The prediction command writes:

- `results/prediction.json`
- `results/prediction.tsv`
- `results/prediction_report.txt`

The JSON and TSV outputs include the package version, model name, model version, model DOI/source, timestamp, input filenames, scenario prediction, scenario probabilities, `tracking_score`, `switch_score`, `multi_host_fraction`, `difficulty_score`, and `recommended_abstain`.

## Input Files

`cophyloforge` expects:

- a host tree in Newick format
- a symbiont tree in Newick format
- an association table or matrix in TSV or CSV format

The association file describes the observed biological links between host tips and symbiont tips.
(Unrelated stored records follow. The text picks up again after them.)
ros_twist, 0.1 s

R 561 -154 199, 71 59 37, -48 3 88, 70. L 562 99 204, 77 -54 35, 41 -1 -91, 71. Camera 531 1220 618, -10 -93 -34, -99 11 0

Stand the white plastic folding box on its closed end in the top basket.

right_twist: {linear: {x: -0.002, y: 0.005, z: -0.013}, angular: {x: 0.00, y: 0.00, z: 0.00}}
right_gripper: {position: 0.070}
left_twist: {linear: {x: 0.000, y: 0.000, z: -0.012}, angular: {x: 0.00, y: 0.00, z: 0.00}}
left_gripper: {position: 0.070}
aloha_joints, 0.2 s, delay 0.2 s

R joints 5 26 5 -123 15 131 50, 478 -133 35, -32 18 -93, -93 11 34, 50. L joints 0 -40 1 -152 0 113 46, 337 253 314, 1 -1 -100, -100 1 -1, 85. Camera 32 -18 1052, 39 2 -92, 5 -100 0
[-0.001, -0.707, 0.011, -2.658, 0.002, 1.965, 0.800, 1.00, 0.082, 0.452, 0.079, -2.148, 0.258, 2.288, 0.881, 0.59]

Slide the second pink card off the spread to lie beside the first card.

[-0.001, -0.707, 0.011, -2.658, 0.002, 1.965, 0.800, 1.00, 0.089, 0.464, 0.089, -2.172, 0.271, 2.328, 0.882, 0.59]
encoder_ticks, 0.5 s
It usually comes from your interaction data, a spreadsheet, field observations, museum or sequence metadata, or literature curation. Tip names in this file must match the labels in the two Newick trees.
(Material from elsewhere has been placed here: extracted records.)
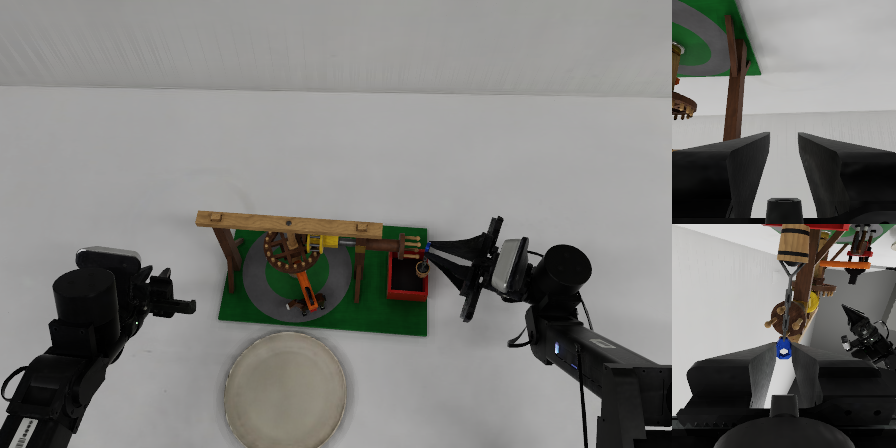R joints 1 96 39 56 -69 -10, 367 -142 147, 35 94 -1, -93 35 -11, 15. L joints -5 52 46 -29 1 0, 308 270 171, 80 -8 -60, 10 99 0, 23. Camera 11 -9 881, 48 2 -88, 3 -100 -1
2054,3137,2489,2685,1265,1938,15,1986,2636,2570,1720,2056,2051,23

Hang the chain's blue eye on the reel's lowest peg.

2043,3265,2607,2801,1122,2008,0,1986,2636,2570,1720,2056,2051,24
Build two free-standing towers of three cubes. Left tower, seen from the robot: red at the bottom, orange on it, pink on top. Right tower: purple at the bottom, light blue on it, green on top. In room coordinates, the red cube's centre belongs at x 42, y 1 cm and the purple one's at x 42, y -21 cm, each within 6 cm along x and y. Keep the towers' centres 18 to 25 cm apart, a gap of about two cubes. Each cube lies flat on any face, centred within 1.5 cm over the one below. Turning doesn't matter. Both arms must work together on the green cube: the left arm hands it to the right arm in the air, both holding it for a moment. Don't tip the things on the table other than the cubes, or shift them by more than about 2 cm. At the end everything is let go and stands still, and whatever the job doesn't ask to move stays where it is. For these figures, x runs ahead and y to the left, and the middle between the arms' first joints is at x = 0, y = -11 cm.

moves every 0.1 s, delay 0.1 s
Two public association formats are supported.

Edge-list TSV, with one observed link per row:

```text
host	symbiont
host_A	sym_1
host_B	sym_1
host_C	sym_2
```

Binary matrix TSV or CSV, with symbionts in the first column and host names in the remaining columns:

```text
symbiont	host_A	host_B	host_C
sym_1	1	1	0
sym_2	0	0	1
sym_3	0	0	0
```

Use `1`, `true`, or any nonzero/nonempty value for a present association. Use `0`, `false`, or a blank cell for no association.

Create a template from tree tip labels:

```bash
cophyloforge init-association-template \
  --host-tree host.nwk \
  --sym-tree sym.nwk \
  --format matrix \
  --out association_template.tsv
```

For edge lists, the template contains the required header. For matrices, it contains all symbiont rows and host columns with zero-filled cells.

Validate inputs before prediction:

```bash
cophyloforge validate-input \
  --host-tree host.nwk \
  --sym-tree sym.nwk \
  --associations assoc.tsv
```

## CLI Reference

```bash
cophyloforge --help
cophyloforge version
cophyloforge download-model --model default
cophyloforge validate-input --host-tree host.nwk --sym-tree sym.nwk --associations assoc.tsv
cophyloforge predict --host-tree host.nwk --sym-tree sym.nwk --associations assoc.tsv --outdir results
```

Batch prediction from a manifest:

```bash
cophyloforge batch-predict \
  --manifest cases.csv \
  --outdir batch-results
```

The manifest must contain `host_tree`, `sym_tree`, and `associations` columns. An optional `case_id` column is used for output folder names.

Batch prediction from folders:

```bash
cophyloforge batch-predict \
  --input-dir cases \
  --outdir batch-results
```

Each case folder can contain either `host.nwk`, `sym.nwk`, and `assoc.tsv`, or the research dataset layout `trees/host_obs_sampled.nwk`, `trees/sym_obs_sampled.nwk`, and `associations/assoc_obs.tsv`.

## Python API

```python
from cophyloforge import download_model, predict

download_model()

result = predict(
    host_tree="host.nwk",
    sym_tree="sym.nwk",
    associations="assoc.tsv",
    outdir="results",
)

print(result["scenario_prediction"])
print(result["scenario_probabilities"])
```

## Model Cache

Model artifacts are not embedded in the wheel. `cophyloforge download-model` downloads the default Zenodo checkpoint into the user cache directory:

- Linux: `~/.cache/cophyloforge`
- macOS: `~/Library/Caches/cophyloforge`
- Windows: `%LOCALAPPDATA%\cophyloforge`

Set `COPHYLOFORGE_CACHE_DIR` or pass `--cache-dir` to use a different cache location.

## Citation

If you use the software or model, cite the Zenodo model record:

CoPhyloForge frozen inference model. Zenodo. <https://doi.org/10.5281/zenodo.19656529>

Also cite this repository or release when appropriate for the software version used.

## Development

Create an environment and install the package in editable mode:

```bash
python -m pip install --upgrade pip
python -m pip install -e ".[dev]"
pytest
```

Build and check distributions:

```bash
python -m build
python -m twine check dist/*
```

The installable package uses a `src/` layout and contains only inference-facing code. Research scripts, simulator code, generated datasets, training code, and checkpoint artifacts remain in the repository but are excluded from the package distribution.

For a manual-style guide covering end-user commands, developer checks, and release/publish workflow, see `README_MANUAL.md`.